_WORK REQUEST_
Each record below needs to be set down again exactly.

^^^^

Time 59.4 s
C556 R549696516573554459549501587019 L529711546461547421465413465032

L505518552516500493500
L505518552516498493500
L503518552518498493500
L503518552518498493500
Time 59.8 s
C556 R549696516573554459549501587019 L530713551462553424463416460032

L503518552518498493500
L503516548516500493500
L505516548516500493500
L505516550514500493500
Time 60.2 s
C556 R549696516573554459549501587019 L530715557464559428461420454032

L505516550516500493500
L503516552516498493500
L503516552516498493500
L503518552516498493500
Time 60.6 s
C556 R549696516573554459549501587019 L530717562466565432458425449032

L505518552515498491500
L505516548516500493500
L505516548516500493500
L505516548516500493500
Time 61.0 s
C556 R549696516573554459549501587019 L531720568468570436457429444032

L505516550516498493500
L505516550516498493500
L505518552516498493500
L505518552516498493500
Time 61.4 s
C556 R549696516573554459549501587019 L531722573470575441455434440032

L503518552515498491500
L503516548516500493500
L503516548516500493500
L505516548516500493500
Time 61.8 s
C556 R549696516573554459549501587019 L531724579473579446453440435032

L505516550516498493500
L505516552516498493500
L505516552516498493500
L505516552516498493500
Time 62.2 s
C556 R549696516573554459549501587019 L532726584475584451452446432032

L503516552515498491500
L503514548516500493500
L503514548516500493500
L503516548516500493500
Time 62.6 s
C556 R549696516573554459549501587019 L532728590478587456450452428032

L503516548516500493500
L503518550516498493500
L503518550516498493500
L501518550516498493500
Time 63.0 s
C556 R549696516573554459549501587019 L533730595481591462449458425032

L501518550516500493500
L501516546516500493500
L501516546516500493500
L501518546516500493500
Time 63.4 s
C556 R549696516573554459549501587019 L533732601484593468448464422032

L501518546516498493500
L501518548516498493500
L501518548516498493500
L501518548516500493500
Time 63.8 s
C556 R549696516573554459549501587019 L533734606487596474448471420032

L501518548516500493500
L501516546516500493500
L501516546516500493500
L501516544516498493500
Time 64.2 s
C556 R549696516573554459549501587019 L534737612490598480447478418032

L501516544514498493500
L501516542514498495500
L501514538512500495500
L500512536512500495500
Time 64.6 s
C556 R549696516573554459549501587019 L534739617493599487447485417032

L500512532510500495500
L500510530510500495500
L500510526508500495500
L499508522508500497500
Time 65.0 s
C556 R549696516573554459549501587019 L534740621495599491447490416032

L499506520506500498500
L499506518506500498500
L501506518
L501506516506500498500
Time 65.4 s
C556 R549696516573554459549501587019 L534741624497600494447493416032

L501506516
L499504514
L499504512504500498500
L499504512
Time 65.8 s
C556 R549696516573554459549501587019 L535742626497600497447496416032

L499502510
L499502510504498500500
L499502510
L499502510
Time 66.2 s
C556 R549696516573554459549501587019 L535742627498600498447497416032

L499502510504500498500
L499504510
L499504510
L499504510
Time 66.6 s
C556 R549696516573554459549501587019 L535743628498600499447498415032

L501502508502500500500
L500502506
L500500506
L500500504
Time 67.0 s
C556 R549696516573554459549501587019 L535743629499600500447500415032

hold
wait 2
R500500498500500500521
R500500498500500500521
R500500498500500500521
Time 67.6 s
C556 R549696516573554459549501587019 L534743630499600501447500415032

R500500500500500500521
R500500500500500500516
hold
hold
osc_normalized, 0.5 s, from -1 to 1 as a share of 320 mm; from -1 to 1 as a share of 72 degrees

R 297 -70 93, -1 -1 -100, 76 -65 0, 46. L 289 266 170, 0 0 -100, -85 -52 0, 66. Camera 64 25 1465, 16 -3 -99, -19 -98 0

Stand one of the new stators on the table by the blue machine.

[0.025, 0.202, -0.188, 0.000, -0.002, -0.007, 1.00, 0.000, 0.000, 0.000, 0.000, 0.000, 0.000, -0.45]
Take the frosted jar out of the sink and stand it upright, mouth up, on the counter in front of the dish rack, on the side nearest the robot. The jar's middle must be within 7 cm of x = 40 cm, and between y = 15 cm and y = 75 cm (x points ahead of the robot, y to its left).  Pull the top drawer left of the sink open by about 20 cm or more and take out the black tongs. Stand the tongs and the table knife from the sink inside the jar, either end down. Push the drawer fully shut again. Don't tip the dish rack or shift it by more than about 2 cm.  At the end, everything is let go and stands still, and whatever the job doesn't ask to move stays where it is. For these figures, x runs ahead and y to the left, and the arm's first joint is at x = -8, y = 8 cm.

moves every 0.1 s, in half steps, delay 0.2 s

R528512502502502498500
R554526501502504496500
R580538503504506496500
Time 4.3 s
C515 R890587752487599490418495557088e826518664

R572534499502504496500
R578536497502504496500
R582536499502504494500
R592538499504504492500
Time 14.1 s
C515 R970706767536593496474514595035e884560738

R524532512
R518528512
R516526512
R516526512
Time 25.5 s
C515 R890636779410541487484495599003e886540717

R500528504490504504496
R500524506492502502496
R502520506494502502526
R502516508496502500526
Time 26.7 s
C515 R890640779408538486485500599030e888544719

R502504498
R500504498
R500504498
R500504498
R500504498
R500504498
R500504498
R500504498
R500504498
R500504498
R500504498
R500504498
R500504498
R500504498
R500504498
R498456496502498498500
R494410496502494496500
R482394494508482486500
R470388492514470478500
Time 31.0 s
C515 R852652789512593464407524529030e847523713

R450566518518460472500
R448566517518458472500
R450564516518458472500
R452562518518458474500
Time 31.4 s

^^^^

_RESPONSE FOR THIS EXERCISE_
Time 59.4 s
C556 R549696516573554459549501587019 L529711546461547421465413465032

L505518552516500493500
L505518552516498493500
L503518552518498493500
L503518552518498493500
Time 59.8 s
C556 R549696516573554459549501587019 L530713551462553424463416460032

L503518552518498493500
L503516548516500493500
L505516548516500493500
L505516550514500493500
Time 60.2 s
C556 R549696516573554459549501587019 L530715557464559428461420454032

L505516550516500493500
L503516552516498493500
L503516552516498493500
L503518552516498493500
Time 60.6 s
C556 R549696516573554459549501587019 L530717562466565432458425449032

L505518552515498491500
L505516548516500493500
L505516548516500493500
L505516548516500493500
Time 61.0 s
C556 R549696516573554459549501587019 L531720568468570436457429444032

L505516550516498493500
L505516550516498493500
L505518552516498493500
L505518552516498493500
Time 61.4 s
C556 R549696516573554459549501587019 L531722573470575441455434440032

L503518552515498491500
L503516548516500493500
L503516548516500493500
L505516548516500493500
Time 61.8 s
C556 R549696516573554459549501587019 L531724579473579446453440435032

L505516550516498493500
L505516552516498493500
L505516552516498493500
L505516552516498493500
Time 62.2 s
C556 R549696516573554459549501587019 L532726584475584451452446432032

L503516552515498491500
L503514548516500493500
L503514548516500493500
L503516548516500493500
Time 62.6 s
C556 R549696516573554459549501587019 L532728590478587456450452428032

L503516548516500493500
L503518550516498493500
L503518550516498493500
L501518550516498493500
Time 63.0 s
C556 R549696516573554459549501587019 L533730595481591462449458425032

L501518550516500493500
L501516546516500493500
L501516546516500493500
L501518546516500493500
Time 63.4 s
C556 R549696516573554459549501587019 L533732601484593468448464422032

L501518546516498493500
L501518548516498493500
L501518548516498493500
L501518548516500493500
Time 63.8 s
C556 R549696516573554459549501587019 L533734606487596474448471420032

L501518548516500493500
L501516546516500493500
L501516546516500493500
L501516544516498493500
Time 64.2 s
C556 R549696516573554459549501587019 L534737612490598480447478418032

L501516544514498493500
L501516542514498495500
L501514538512500495500
L500512536512500495500
Time 64.6 s
C556 R549696516573554459549501587019 L534739617493599487447485417032

L500512532510500495500
L500510530510500495500
L500510526508500495500
L499508522508500497500
Time 65.0 s
C556 R549696516573554459549501587019 L534740621495599491447490416032

L499506520506500498500
L499506518506500498500
L501506518
L501506516506500498500
Time 65.4 s
C556 R549696516573554459549501587019 L534741624497600494447493416032

L501506516
L499504514
L499504512504500498500
L499504512
Time 65.8 s
C556 R549696516573554459549501587019 L535742626497600497447496416032

L499502510
L499502510504498500500
L499502510
L499502510
Time 66.2 s
C556 R549696516573554459549501587019 L535742627498600498447497416032

L499502510504500498500
L499504510
L499504510
L499504510
Time 66.6 s
C556 R549696516573554459549501587019 L535743628498600499447498415032

L501502508502500500500
L500502506
L500500506
L500500504
Time 67.0 s
C556 R549696516573554459549501587019 L535743629499600500447500415032

hold
wait 2
R500500498500500500521
R500500498500500500521
R500500498500500500521
Time 67.6 s
C556 R549696516573554459549501587019 L534743630499600501447500415032

R500500500500500500521
R500500500500500500516
hold
hold
osc_normalized, 0.5 s, from -1 to 1 as a share of 320 mm; from -1 to 1 as a share of 72 degrees

R 297 -70 93, -1 -1 -100, 76 -65 0, 46. L 289 266 170, 0 0 -100, -85 -52 0, 66. Camera 64 25 1465, 16 -3 -99, -19 -98 0

Stand one of the new stators on the table by the blue machine.

[0.025, 0.202, -0.188, 0.000, -0.002, -0.007, 1.00, 0.000, 0.000, 0.000, 0.000, 0.000, 0.000, -0.45]
Take the frosted jar out of the sink and stand it upright, mouth up, on the counter in front of the dish rack, on the side nearest the robot. The jar's middle must be within 7 cm of x = 40 cm, and between y = 15 cm and y = 75 cm (x points ahead of the robot, y to its left).  Pull the top drawer left of the sink open by about 20 cm or more and take out the black tongs. Stand the tongs and the table knife from the sink inside the jar, either end down. Push the drawer fully shut again. Don't tip the dish rack or shift it by more than about 2 cm.  At the end, everything is let go and stands still, and whatever the job doesn't ask to move stays where it is. For these figures, x runs ahead and y to the left, and the arm's first joint is at x = -8, y = 8 cm.

moves every 0.1 s, in half steps, delay 0.2 s

R528512502502502498500
R554526501502504496500
R580538503504506496500
Time 4.3 s
C515 R890587752487599490418495557088e826518664

R572534499502504496500
R578536497502504496500
R582536499502504494500
R592538499504504492500
Time 14.1 s
C515 R970706767536593496474514595035e884560738

R524532512
R518528512
R516526512
R516526512
Time 25.5 s
C515 R890636779410541487484495599003e886540717

R500528504490504504496
R500524506492502502496
R502520506494502502526
R502516508496502500526
Time 26.7 s
C515 R890640779408538486485500599030e888544719

R502504498
R500504498
R500504498
R500504498
R500504498
R500504498
R500504498
R500504498
R500504498
R500504498
R500504498
R500504498
R500504498
R500504498
R500504498
R498456496502498498500
R494410496502494496500
R482394494508482486500
R470388492514470478500
Time 31.0 s
C515 R852652789512593464407524529030e847523713

R450566518518460472500
R448566517518458472500
R450564516518458472500
R452562518518458474500
Time 31.4 s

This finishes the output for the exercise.